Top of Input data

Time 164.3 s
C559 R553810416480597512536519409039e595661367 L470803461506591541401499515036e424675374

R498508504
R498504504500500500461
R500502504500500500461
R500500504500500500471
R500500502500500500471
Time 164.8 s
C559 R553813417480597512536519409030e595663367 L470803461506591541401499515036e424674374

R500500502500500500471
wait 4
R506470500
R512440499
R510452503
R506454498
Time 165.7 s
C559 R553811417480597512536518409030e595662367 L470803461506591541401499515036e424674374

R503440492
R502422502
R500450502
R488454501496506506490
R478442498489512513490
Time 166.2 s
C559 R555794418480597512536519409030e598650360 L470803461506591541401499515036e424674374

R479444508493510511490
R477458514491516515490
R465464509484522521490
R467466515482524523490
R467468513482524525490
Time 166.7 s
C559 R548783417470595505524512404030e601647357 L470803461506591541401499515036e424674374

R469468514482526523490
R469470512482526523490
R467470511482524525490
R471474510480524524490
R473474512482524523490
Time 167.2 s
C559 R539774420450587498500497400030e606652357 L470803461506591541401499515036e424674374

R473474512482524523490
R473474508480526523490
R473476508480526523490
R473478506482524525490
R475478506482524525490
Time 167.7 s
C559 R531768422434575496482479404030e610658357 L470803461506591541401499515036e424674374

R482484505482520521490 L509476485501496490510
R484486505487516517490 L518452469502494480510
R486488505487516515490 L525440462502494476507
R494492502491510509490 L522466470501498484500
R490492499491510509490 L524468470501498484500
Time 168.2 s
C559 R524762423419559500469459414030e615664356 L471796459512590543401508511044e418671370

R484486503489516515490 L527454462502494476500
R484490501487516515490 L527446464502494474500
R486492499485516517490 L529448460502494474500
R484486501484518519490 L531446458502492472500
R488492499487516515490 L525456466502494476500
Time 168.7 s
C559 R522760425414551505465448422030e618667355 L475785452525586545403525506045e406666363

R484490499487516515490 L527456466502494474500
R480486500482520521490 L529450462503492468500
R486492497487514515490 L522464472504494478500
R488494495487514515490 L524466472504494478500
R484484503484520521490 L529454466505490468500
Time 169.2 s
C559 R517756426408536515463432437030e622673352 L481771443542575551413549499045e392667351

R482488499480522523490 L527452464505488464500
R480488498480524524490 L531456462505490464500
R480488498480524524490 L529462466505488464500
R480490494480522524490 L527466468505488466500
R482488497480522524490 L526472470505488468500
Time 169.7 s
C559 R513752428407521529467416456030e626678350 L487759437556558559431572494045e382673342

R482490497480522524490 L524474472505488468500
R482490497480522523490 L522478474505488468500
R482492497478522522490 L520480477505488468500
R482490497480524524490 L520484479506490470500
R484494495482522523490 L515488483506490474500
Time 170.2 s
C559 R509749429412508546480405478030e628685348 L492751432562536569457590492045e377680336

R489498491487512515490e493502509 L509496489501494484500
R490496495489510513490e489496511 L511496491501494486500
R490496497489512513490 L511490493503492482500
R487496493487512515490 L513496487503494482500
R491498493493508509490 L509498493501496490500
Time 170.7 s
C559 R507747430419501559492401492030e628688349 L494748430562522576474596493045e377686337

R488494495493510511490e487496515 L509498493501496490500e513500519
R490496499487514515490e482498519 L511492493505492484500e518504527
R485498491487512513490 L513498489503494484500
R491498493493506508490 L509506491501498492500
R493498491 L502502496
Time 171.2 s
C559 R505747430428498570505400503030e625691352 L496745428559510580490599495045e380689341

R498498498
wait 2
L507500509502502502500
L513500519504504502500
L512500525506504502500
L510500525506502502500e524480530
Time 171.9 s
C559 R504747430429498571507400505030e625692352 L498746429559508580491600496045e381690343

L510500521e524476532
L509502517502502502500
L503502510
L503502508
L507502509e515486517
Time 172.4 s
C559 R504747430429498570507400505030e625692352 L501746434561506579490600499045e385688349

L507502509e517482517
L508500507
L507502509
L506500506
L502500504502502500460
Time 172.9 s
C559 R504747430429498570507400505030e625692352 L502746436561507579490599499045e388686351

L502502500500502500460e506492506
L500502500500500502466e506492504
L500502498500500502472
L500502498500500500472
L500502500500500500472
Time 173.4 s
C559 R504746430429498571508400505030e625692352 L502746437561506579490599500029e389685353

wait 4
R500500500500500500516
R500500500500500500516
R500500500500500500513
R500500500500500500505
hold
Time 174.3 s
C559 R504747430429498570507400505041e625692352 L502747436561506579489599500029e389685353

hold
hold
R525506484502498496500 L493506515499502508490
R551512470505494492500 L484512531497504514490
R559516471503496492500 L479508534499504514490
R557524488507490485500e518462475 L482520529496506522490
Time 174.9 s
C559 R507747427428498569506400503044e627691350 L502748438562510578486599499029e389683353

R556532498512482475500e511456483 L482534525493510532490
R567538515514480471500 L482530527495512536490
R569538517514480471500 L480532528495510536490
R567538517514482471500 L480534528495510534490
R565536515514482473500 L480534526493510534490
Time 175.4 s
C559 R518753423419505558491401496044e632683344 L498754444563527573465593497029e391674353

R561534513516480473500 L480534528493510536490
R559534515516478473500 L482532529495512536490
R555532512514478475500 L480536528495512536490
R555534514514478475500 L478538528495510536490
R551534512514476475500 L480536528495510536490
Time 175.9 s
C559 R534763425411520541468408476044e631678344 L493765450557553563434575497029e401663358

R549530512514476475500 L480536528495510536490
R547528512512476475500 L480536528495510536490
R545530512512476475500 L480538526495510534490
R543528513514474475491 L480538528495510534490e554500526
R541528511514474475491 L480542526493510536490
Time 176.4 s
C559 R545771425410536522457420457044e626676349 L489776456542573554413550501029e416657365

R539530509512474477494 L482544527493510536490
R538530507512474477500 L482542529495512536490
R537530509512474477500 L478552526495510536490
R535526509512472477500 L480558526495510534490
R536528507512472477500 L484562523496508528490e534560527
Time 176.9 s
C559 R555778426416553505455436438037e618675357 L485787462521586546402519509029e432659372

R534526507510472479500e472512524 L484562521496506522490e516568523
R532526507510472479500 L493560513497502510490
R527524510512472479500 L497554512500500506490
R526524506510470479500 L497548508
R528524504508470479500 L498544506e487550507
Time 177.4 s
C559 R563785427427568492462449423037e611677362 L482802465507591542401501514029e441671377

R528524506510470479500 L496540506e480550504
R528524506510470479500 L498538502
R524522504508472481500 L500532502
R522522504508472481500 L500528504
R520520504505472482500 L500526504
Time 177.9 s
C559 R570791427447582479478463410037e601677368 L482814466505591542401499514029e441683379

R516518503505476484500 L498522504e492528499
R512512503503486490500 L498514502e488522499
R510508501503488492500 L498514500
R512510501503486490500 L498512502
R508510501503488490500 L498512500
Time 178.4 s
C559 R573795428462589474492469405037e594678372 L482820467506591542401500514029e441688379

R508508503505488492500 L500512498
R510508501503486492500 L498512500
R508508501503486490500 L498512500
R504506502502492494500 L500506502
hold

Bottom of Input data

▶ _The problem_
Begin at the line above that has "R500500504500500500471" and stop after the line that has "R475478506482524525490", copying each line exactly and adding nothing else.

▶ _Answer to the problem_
R500500504500500500471
R500500502500500500471
Time 164.8 s
C559 R553813417480597512536519409030e595663367 L470803461506591541401499515036e424674374

R500500502500500500471
wait 4
R506470500
R512440499
R510452503
R506454498
Time 165.7 s
C559 R553811417480597512536518409030e595662367 L470803461506591541401499515036e424674374

R503440492
R502422502
R500450502
R488454501496506506490
R478442498489512513490
Time 166.2 s
C559 R555794418480597512536519409030e598650360 L470803461506591541401499515036e424674374

R479444508493510511490
R477458514491516515490
R465464509484522521490
R467466515482524523490
R467468513482524525490
Time 166.7 s
C559 R548783417470595505524512404030e601647357 L470803461506591541401499515036e424674374

R469468514482526523490
R469470512482526523490
R467470511482524525490
R471474510480524524490
R473474512482524523490
Time 167.2 s
C559 R539774420450587498500497400030e606652357 L470803461506591541401499515036e424674374

R473474512482524523490
R473474508480526523490
R473476508480526523490
R473478506482524525490
R475478506482524525490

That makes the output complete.